Regents Of The University Of Michigan - Ann Arbor, Ann Arbor MI

Investigators

Abstract

The specification of goals in the form of utility or reward functions is a cornerstone of most approaches to developing autonomous artificial agents, and to understanding and shaping the behavior of natural biological agents - in fields ranging from control, AI, economics, psychology, and ethology.
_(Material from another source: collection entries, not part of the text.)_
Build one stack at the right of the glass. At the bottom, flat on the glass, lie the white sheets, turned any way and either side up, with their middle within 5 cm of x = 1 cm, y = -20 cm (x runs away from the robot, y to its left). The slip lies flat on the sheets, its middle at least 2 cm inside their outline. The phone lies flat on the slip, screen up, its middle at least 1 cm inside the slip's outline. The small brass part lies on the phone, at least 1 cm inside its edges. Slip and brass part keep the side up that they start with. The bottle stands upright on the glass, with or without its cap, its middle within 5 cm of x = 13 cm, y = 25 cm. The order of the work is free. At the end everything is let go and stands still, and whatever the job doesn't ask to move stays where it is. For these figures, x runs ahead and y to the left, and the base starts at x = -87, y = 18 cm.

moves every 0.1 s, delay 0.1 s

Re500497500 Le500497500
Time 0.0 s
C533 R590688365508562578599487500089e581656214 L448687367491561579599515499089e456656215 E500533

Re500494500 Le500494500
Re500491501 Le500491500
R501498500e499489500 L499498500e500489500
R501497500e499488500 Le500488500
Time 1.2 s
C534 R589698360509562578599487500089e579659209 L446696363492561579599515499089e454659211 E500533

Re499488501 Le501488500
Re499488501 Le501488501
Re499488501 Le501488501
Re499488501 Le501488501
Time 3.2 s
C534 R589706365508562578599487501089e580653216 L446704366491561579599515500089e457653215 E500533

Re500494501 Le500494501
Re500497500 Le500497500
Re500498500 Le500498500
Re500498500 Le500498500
But in practice there are actually two notions of goals: the (human or evolutionary) designer's goals and the (artificial or natural) agent's goals. Should these be the same? The conventional (implicit) answer is "yes", but new work by the PIs shows that the answer may be "no" for computationally bounded agents. We define a new problem in agent design, the optimal rewards problem, whose solution is a reward function to assign to the agent so that in attempting to maximize its reward the agent best achieves the designer's goals. This project explores optimal rewards, through computational experimentation and analysis, on two broad fronts. We will develop new principles and algorithms for bounded planning agents, demonstrating increased performance over using conventional rewards, even when taking into account the cost of finding the optimal rewards. We will make significant advances in two areas of behavioral economics and ethology: the understanding of subjective utility in humans, and the understanding of foraging behavior in animals, by using optimal reward theory to rigorously derive subjective reward functions that take into account the computational limits of the natural agents. The results of this work, disseminated through published theory and software, should lead to foundational changes in the way we understand and design incentive structures for humans, animals, and artificial agents, and thus to significant practical benefits for any methods in engineering, education, economics, and health that depend on finding good incentives for desired behavioral outcomes.